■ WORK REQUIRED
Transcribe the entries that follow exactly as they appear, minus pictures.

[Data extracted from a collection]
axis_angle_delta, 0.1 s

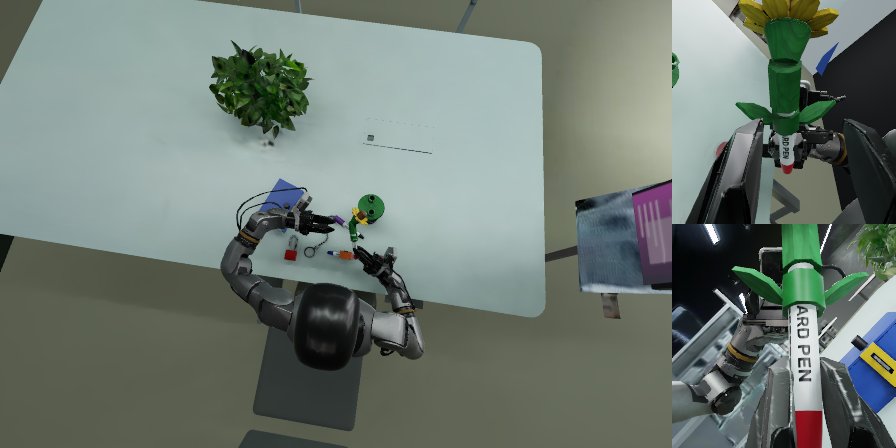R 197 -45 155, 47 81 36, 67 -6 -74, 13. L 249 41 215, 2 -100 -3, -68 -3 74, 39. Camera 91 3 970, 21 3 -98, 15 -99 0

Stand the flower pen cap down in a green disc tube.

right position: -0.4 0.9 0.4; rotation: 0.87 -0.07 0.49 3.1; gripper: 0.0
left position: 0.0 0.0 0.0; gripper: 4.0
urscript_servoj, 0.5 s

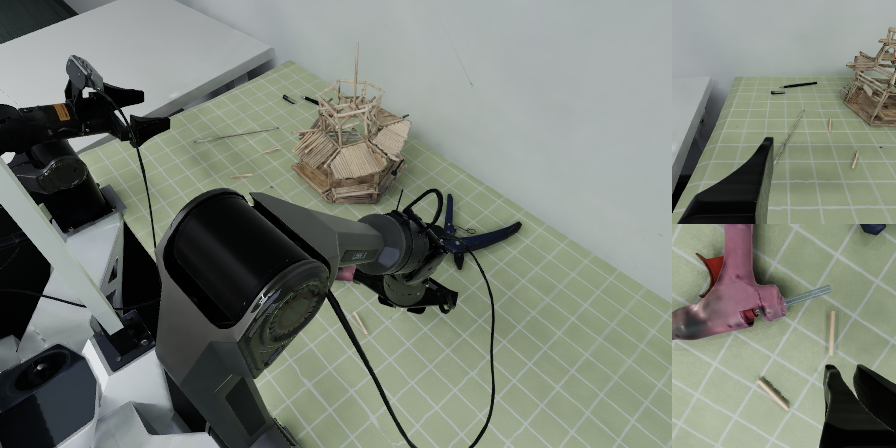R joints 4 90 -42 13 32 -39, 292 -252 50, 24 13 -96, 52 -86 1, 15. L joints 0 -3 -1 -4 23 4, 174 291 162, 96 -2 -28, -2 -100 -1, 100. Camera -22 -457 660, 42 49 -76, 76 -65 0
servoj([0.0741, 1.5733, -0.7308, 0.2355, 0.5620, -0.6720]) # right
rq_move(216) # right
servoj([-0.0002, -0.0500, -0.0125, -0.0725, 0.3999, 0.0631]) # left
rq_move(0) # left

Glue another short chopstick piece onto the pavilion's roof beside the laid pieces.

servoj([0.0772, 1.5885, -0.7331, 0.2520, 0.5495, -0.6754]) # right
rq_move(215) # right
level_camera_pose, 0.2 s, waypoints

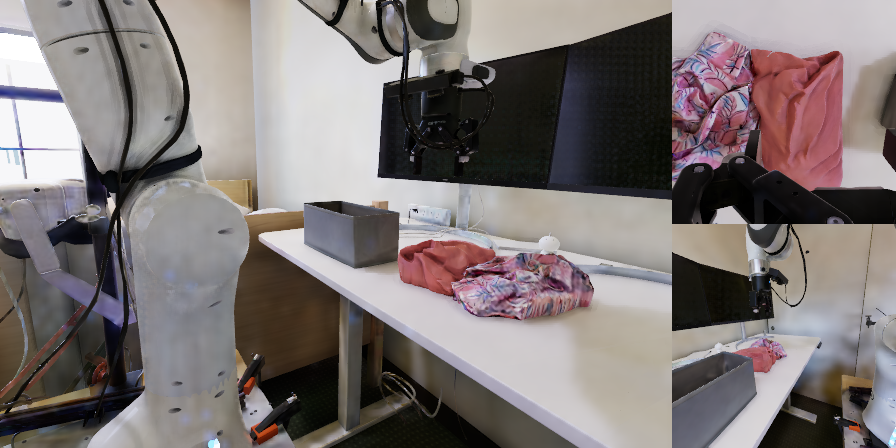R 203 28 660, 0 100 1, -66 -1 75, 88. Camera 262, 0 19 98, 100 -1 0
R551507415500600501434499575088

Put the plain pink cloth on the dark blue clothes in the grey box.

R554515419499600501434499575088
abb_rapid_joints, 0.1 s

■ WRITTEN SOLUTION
axis_angle_delta, 0.1 s

R 197 -45 155, 47 81 36, 67 -6 -74, 13. L 249 41 215, 2 -100 -3, -68 -3 74, 39. Camera 91 3 970, 21 3 -98, 15 -99 0

Stand the flower pen cap down in a green disc tube.

right position: -0.4 0.9 0.4; rotation: 0.87 -0.07 0.49 3.1; gripper: 0.0
left position: 0.0 0.0 0.0; gripper: 4.0
urscript_servoj, 0.5 s

R joints 4 90 -42 13 32 -39, 292 -252 50, 24 13 -96, 52 -86 1, 15. L joints 0 -3 -1 -4 23 4, 174 291 162, 96 -2 -28, -2 -100 -1, 100. Camera -22 -457 660, 42 49 -76, 76 -65 0
servoj([0.0741, 1.5733, -0.7308, 0.2355, 0.5620, -0.6720]) # right
rq_move(216) # right
servoj([-0.0002, -0.0500, -0.0125, -0.0725, 0.3999, 0.0631]) # left
rq_move(0) # left

Glue another short chopstick piece onto the pavilion's roof beside the laid pieces.

servoj([0.0772, 1.5885, -0.7331, 0.2520, 0.5495, -0.6754]) # right
rq_move(215) # right
level_camera_pose, 0.2 s, waypoints

R 203 28 660, 0 100 1, -66 -1 75, 88. Camera 262, 0 19 98, 100 -1 0
R551507415500600501434499575088

Put the plain pink cloth on the dark blue clothes in the grey box.

R554515419499600501434499575088
abb_rapid_joints, 0.1 s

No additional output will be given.